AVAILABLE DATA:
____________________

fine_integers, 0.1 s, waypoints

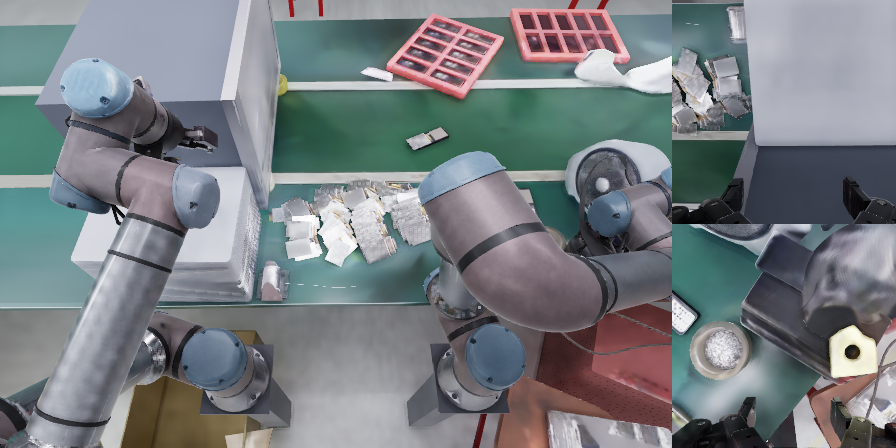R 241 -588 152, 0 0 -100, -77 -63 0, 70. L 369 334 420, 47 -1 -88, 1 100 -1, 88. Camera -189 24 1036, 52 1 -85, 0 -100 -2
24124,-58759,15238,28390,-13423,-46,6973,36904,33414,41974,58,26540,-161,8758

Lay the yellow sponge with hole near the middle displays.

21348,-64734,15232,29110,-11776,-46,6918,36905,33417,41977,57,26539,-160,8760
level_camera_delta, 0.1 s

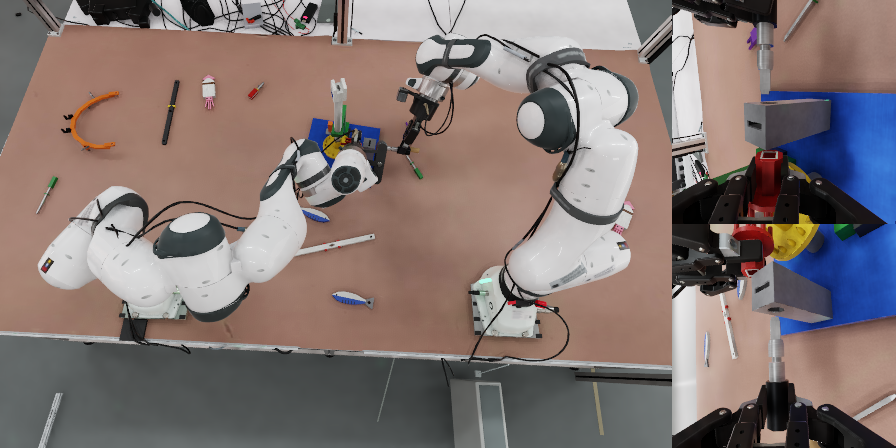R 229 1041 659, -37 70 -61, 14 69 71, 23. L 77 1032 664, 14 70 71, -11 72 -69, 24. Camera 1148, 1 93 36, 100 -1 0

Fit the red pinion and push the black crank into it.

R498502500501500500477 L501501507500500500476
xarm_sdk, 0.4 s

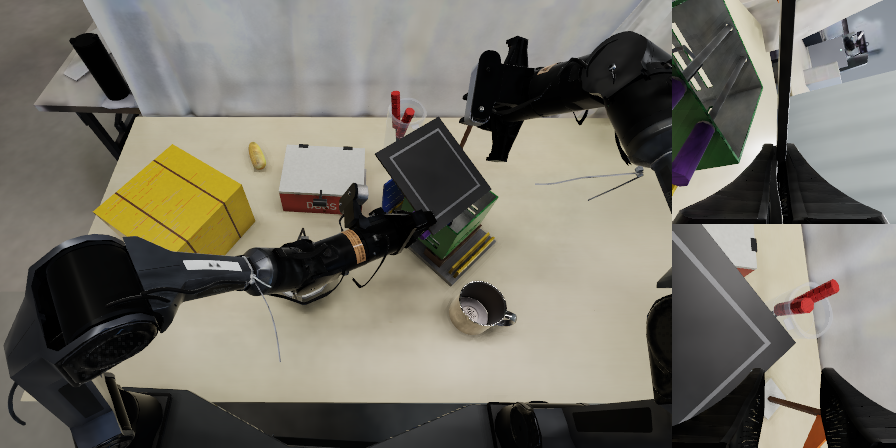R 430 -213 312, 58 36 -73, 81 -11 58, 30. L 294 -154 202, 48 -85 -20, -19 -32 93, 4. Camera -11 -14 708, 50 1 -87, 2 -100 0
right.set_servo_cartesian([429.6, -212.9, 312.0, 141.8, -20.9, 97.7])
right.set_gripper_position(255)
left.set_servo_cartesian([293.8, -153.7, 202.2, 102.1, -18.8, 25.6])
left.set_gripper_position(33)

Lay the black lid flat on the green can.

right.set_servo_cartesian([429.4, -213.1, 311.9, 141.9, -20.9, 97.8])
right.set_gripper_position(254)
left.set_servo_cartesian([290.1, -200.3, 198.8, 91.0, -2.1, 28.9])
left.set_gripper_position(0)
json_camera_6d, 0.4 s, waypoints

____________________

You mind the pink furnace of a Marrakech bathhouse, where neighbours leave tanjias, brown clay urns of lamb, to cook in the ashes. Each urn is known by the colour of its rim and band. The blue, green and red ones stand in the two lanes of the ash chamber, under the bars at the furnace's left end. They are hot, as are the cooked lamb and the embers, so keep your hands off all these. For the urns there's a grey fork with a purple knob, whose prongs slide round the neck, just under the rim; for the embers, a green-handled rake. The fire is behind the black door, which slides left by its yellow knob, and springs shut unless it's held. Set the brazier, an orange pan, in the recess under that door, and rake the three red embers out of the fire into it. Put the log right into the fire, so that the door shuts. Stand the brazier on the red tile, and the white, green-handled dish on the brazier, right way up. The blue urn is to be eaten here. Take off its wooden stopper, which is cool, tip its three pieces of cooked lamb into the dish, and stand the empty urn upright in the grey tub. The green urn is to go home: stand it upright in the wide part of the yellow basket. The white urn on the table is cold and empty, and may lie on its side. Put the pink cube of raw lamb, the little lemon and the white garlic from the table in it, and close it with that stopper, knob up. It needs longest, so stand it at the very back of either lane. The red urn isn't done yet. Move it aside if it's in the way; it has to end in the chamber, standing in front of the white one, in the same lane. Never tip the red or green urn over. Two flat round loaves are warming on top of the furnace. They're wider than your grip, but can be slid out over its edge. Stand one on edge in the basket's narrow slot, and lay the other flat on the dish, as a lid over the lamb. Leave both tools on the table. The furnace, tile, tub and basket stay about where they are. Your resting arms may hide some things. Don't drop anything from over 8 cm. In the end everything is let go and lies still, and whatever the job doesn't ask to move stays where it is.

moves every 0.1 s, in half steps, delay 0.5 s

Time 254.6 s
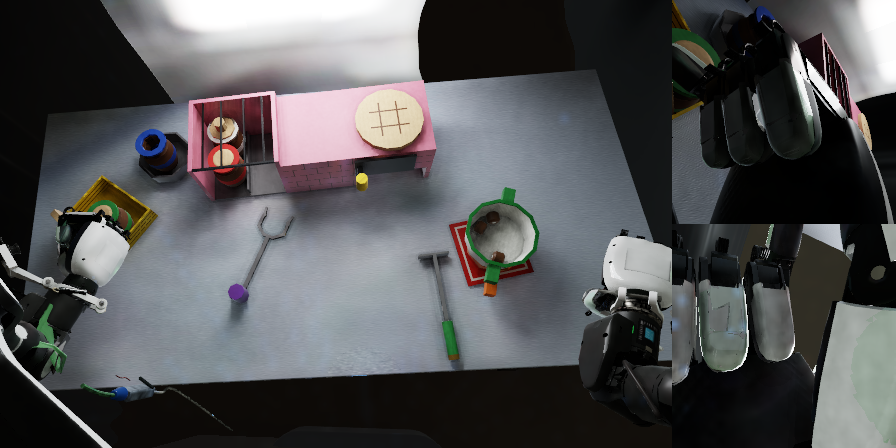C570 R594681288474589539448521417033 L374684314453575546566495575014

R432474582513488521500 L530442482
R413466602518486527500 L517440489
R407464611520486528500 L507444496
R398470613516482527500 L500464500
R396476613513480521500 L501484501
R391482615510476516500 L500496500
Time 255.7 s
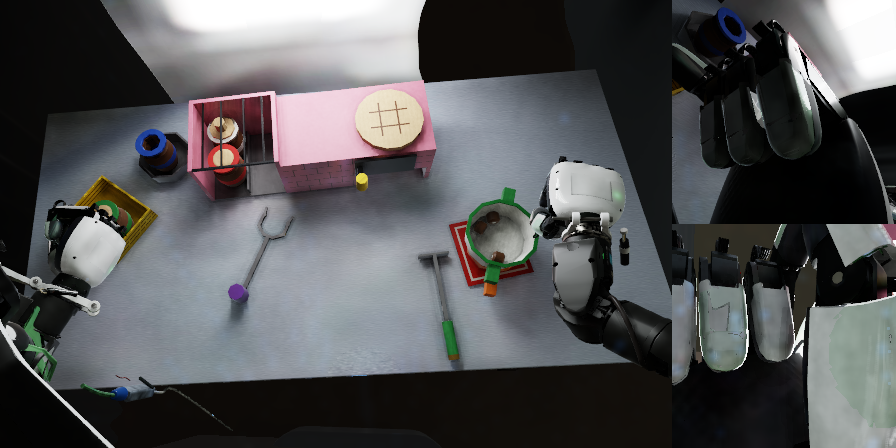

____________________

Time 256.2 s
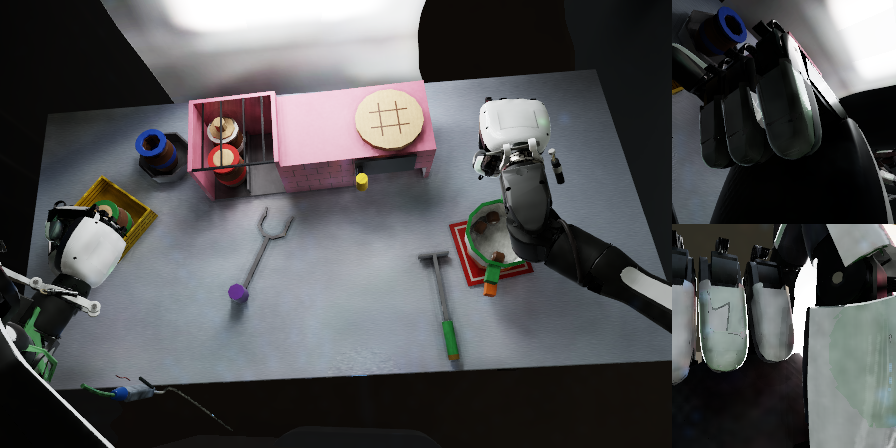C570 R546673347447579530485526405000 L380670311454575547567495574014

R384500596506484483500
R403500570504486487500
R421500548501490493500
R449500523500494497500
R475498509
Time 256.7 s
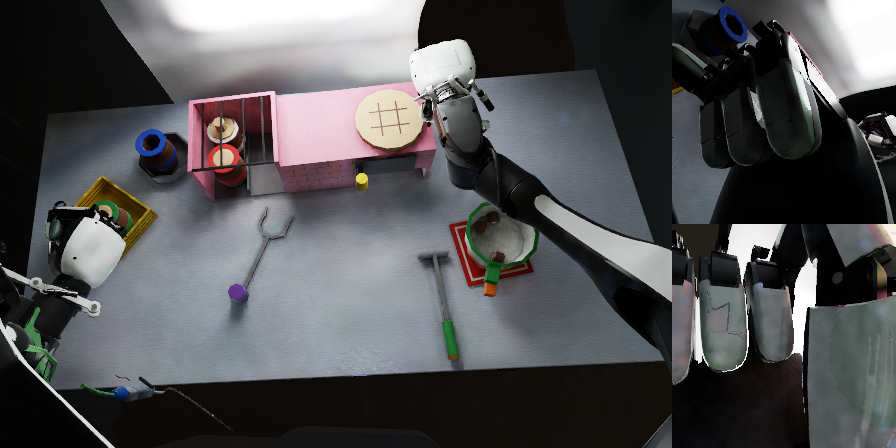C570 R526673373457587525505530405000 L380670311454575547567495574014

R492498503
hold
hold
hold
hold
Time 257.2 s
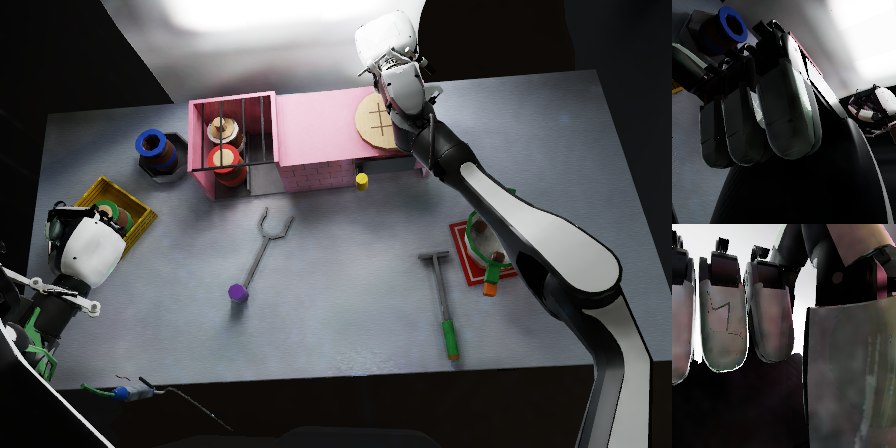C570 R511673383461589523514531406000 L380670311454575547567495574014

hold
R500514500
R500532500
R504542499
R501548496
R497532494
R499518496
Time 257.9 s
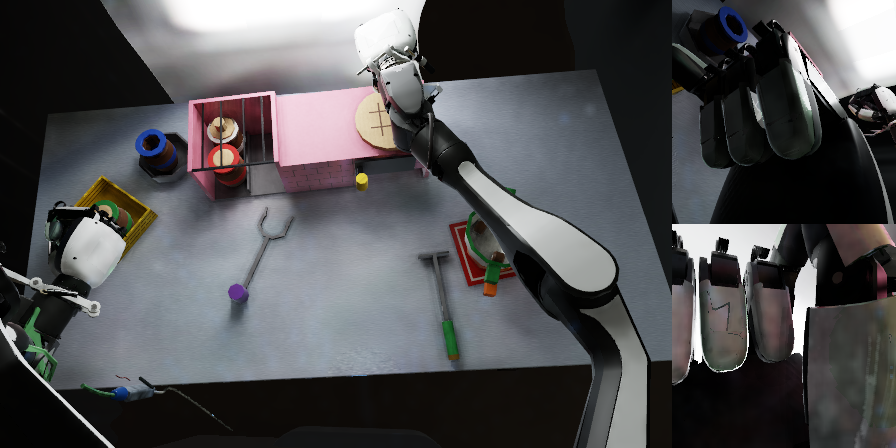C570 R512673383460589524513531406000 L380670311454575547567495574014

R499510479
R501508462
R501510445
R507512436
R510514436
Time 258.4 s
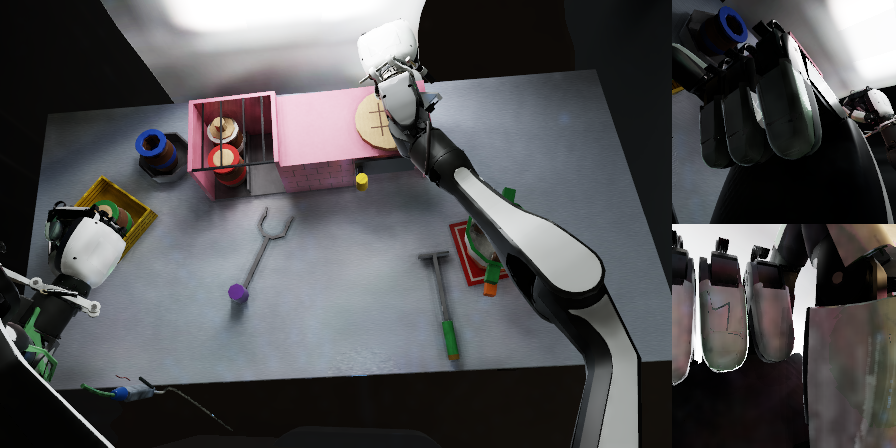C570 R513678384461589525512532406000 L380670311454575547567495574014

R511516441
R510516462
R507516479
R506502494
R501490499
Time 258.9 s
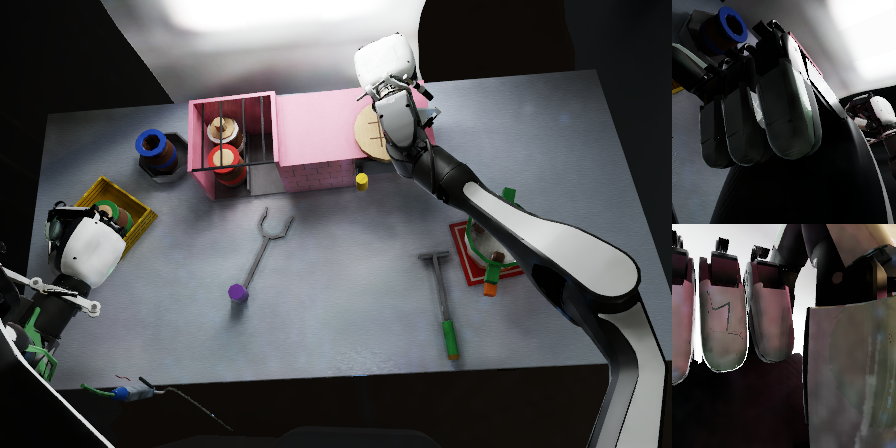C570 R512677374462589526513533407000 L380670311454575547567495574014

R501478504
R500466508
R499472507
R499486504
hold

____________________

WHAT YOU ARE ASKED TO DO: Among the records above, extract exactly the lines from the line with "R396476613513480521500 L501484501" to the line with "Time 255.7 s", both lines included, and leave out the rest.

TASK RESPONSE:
R396476613513480521500 L501484501
R391482615510476516500 L500496500
Time 255.7 s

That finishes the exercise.